Антон впервые услышал о Распутине в одиннадцатом году, когда бежал с каторги. Конокрад и пропойца, битый-перебитый батогами у себя на родине, в Тобольской губернии, он вдруг оказался недосягаемо вознесен, начал понукать царем и царицей и едва ли не править всей Россией.
Это продолжалось без малого десять лет. Но разве не ясно: если бы не гниение всех свай, подпирающих трон, не полное разложение верхушки и разнос самодержавной колымаги, несущейся под откос, — не был бы возможен и Распутин? Он лишь символ происходящего. Там, на каторгах и в централах, звенят кандальные цепи, куда более тяжелые, чем винтовки в руках солдат; страна задыхается от нехватки и хлеба и патронов; в рудниках и окопах заживо гниет целое поколение России. Безысходность — как в застойной болотной жиже. Гниль поднимается гангренозной синевой. А всё сводят к конокраду и о наиглавнейшем рассуждают как девчонка-санитарка Наденька. Не Распутина в проруби топить — сваи самодержавия надо крушить к чертовой матери!..
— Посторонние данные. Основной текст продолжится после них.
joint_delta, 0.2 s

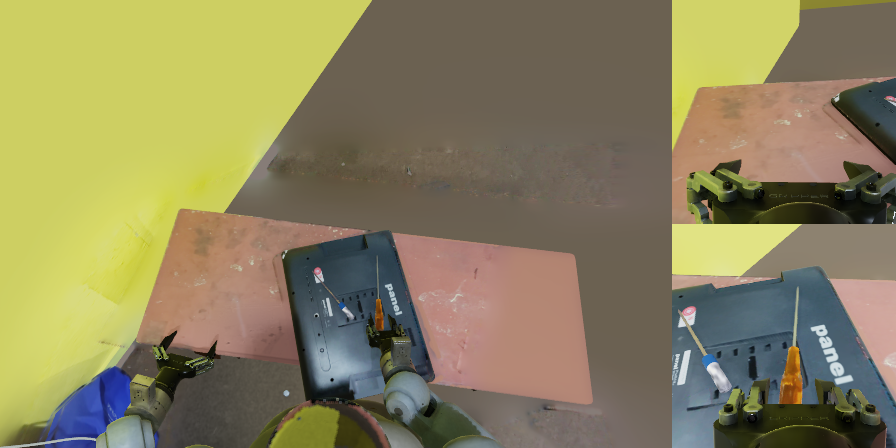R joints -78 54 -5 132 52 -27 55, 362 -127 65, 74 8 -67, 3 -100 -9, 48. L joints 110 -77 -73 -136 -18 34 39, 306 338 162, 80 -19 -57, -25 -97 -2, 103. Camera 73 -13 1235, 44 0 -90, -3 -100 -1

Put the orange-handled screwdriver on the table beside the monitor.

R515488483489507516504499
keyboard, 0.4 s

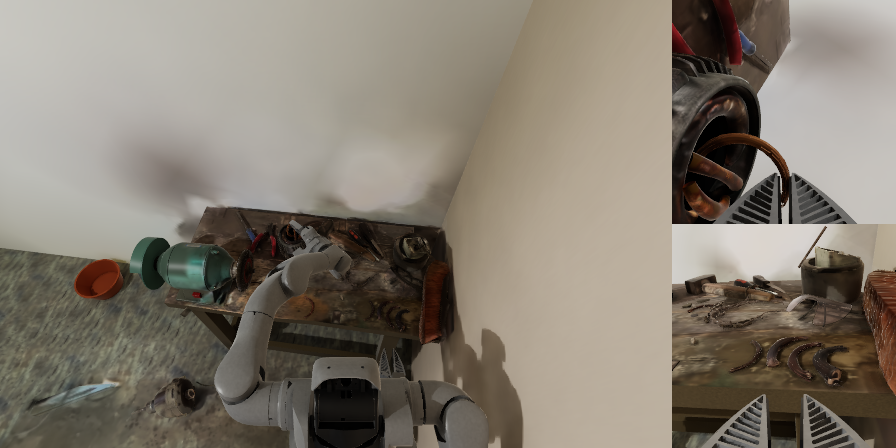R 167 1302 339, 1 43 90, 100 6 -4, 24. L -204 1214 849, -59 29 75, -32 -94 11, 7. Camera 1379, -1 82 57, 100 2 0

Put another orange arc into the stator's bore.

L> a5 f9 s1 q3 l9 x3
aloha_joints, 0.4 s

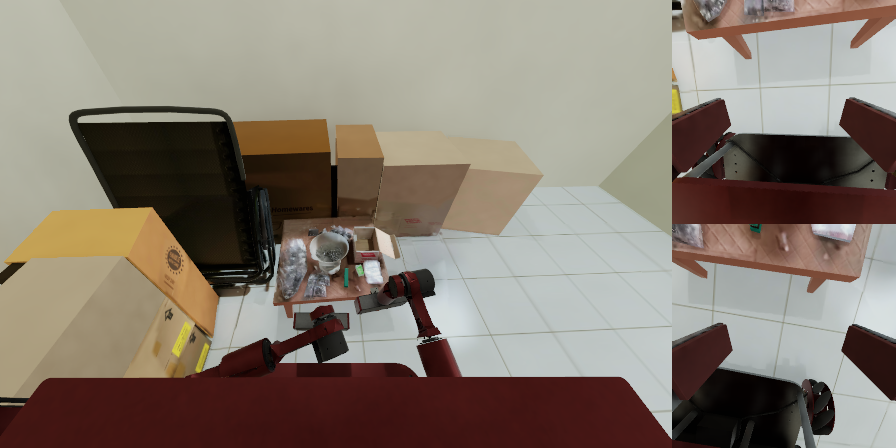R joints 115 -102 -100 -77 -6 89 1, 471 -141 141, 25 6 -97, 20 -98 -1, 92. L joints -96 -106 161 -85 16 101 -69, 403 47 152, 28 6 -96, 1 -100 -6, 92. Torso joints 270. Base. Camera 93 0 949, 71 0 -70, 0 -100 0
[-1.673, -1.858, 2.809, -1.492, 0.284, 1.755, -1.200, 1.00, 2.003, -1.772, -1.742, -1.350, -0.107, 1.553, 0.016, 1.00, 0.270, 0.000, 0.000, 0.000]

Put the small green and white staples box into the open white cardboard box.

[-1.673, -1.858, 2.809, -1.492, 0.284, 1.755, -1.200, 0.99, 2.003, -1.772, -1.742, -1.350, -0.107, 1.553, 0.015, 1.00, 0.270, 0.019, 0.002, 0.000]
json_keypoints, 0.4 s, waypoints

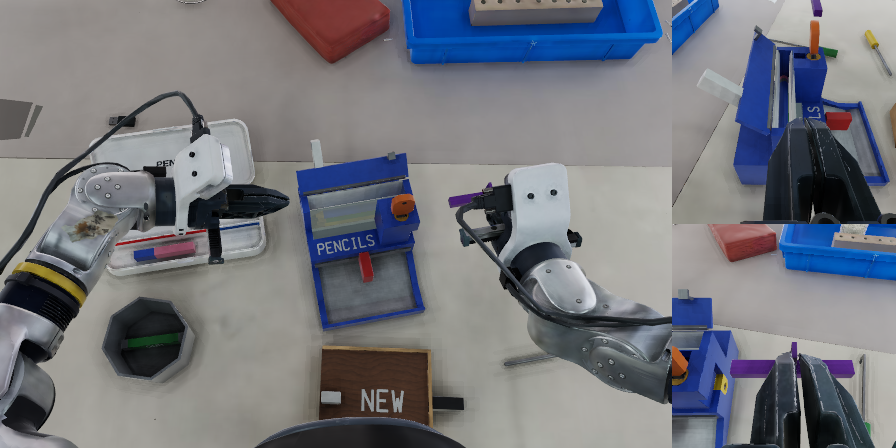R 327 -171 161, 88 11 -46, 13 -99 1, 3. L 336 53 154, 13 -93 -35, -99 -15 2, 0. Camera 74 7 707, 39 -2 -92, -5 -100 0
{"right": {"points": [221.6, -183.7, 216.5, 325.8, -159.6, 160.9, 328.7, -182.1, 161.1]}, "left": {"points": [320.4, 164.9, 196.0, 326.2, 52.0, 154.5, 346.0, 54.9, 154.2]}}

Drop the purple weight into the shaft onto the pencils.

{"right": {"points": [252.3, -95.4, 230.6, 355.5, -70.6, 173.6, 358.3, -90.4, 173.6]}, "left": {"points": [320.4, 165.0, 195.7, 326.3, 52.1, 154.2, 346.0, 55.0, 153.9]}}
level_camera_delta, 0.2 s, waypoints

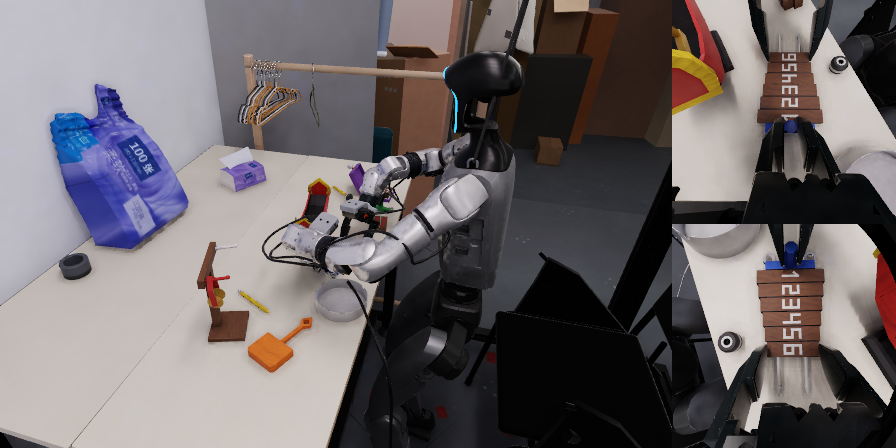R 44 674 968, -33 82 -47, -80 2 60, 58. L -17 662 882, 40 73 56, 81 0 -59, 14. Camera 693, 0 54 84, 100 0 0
Сказать им об этом?.. Прапорщик онемеет от изумления. А есаул?.. Не трус. Вон как загнул о царе, царице и династии. Рубака. Но зачем говорить? Ради красного словца? Или и здесь, в лазарете, Антон хочет создать ячейку?.. Катя вряд ли подойдет: изнеженная московскими пуховиками душа. Казак бы пригодился. В бою, под пулями, он, наверное, надежный. Но в бою против кого и за кого?.. Не следует торопиться.
— Хватит об утопленнике, что там на фронте, Константин? — повернул он разговор в обычное русло.
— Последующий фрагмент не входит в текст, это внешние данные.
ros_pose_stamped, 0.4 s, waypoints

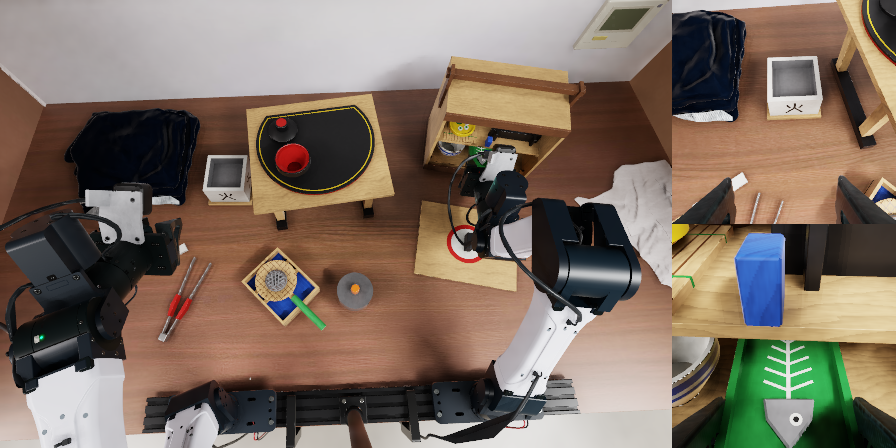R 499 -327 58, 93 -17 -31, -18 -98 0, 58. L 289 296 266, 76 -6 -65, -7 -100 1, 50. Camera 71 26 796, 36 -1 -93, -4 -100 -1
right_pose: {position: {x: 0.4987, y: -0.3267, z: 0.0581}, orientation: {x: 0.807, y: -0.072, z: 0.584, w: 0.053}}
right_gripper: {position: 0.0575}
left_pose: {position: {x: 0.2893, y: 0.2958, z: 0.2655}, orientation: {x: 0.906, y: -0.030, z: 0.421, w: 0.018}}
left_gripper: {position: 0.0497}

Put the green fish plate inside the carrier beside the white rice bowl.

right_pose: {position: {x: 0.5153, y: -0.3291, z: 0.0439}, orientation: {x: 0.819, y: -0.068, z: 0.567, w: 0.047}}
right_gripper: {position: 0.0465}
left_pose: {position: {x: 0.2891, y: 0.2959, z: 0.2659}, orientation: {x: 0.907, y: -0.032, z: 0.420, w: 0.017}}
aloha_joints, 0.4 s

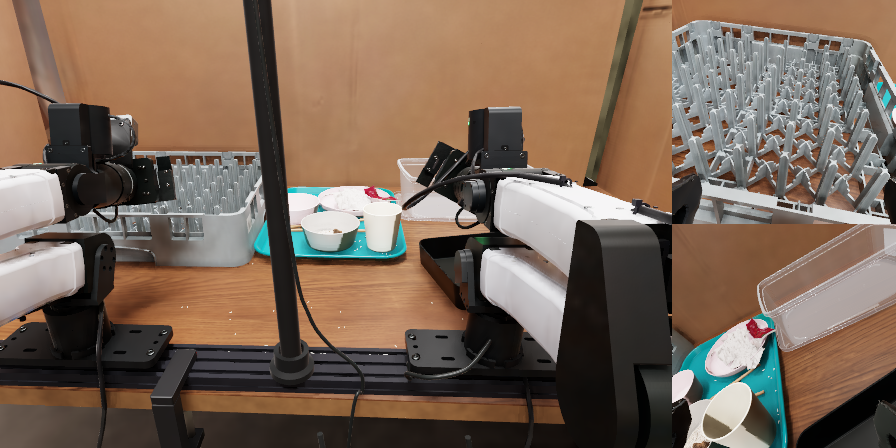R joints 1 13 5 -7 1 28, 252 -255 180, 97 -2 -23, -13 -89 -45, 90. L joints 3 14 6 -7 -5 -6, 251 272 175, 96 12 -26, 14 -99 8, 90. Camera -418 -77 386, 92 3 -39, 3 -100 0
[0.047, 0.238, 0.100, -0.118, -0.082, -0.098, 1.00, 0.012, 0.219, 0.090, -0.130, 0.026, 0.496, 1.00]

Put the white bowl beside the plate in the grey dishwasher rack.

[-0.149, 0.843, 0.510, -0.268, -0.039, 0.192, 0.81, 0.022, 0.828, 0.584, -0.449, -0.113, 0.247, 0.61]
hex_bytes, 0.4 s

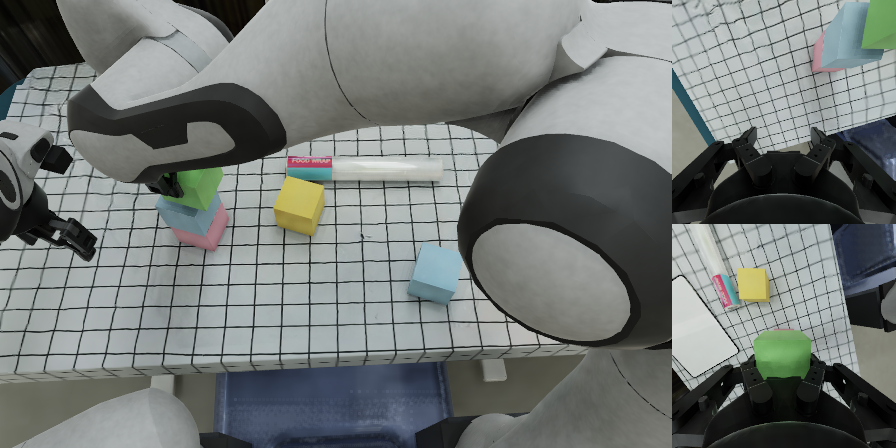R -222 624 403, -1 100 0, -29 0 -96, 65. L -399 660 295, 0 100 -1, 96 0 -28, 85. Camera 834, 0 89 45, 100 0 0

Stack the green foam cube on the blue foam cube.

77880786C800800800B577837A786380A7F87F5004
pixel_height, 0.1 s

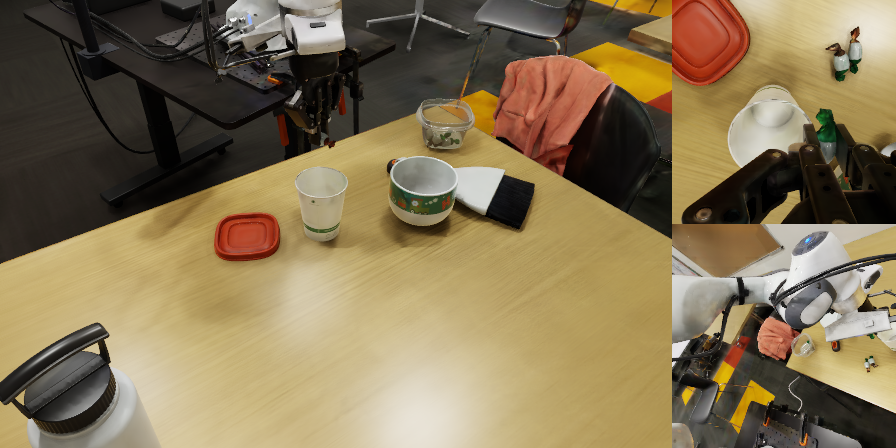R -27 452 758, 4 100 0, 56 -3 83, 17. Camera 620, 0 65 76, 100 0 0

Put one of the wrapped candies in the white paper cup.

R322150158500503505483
Прапорщик ухватился за газету, как за якорь спасения:
— Под Ригой: «Сильный обстрел наших позиционных участков и наступательные попытки пехоты. Кроме огня тяжелой артиллерии германцы использовали бомбометный огонь минами, начиненными газами…»
Он все еще не мог успокоиться и читал без выражения. Стертые слова и равнодушный голос. А у кого-то в эту самую минуту так же, как тогда у Антона, выжигает глаза…
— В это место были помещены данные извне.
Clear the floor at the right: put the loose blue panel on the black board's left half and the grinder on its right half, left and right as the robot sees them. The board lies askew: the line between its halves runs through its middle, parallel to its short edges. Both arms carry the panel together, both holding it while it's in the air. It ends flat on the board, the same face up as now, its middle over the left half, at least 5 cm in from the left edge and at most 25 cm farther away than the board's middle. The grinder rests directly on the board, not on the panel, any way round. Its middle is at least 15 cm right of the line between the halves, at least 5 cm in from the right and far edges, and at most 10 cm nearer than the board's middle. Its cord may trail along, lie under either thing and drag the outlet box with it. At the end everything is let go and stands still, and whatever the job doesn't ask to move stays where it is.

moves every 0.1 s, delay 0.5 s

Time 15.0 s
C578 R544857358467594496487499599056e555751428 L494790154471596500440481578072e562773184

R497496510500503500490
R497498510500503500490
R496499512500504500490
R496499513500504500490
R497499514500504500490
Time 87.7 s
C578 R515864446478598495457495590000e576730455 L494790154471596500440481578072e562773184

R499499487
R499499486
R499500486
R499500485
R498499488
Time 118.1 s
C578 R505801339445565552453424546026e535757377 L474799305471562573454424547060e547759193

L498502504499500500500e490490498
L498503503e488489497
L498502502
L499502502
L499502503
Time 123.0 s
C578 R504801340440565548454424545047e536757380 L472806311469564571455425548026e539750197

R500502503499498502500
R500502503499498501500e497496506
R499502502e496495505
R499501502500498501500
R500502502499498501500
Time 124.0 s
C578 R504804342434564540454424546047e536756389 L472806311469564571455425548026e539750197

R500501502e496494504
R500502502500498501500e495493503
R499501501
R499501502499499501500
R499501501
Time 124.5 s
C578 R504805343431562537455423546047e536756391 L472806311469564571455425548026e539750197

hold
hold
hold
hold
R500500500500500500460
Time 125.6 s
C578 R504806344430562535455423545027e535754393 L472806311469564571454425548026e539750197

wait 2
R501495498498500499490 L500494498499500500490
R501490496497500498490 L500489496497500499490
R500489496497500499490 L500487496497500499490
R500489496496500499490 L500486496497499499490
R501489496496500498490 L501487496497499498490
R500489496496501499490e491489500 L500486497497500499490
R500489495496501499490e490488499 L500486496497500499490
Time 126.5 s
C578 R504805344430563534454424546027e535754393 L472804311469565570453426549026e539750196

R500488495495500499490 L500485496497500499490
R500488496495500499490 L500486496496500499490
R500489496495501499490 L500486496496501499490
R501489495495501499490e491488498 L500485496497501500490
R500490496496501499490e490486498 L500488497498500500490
— «На Румынском фронте, потесненные атаками противника, наши войска в районе Бакэу отошли на новые позиции…»
Путко вспомнил: там, в предгорьях Южных Карпат, на позицию его батареи среди болот вышел минувшим летом генерал, бежавший из австрийского плена. Корнилов. Измученный, запаршивевший, с лицом вепря. Официальная молва вознесла его. Генерал был принят во дворце, награжден, произведен в следующий чин и назначен на корпус. Как тогда Кастрюлин-младший, Петр, огрел его по шее!..
Антон уже не слушал Катю. Отдался мыслям, в которых только и черпал тепло и надежду. Что бы с ним ни случилось, был он нужен и будет нужен! Не молоху войны — товарищам. Петру, длиннорукому заряжающему четвертого орудия, вестовому Цвирке, Авдею — всем солдатам, которых сплотил там, на батарее, и которым передал частицу своей правды.
Но как трудно шел к ним Антон!.. Это оказалось трудней, чем по-пластунски ползти через простреливаемое поле.
Осторожно, капля по капле, вливал он в сознание солдат свое представление о мире и о роли в нем каждого. Большинство солдат на его батарее умели читать. Кое-кому он начал давать брошюрки, которые раздобывал у товарища из подпольного дивизионного комитета. Удалось ему достать и тоненькую книжицу, вложенную в обложку солдатского песенника. — манифест ЦК РСДРП «Война и российская социал-демократия».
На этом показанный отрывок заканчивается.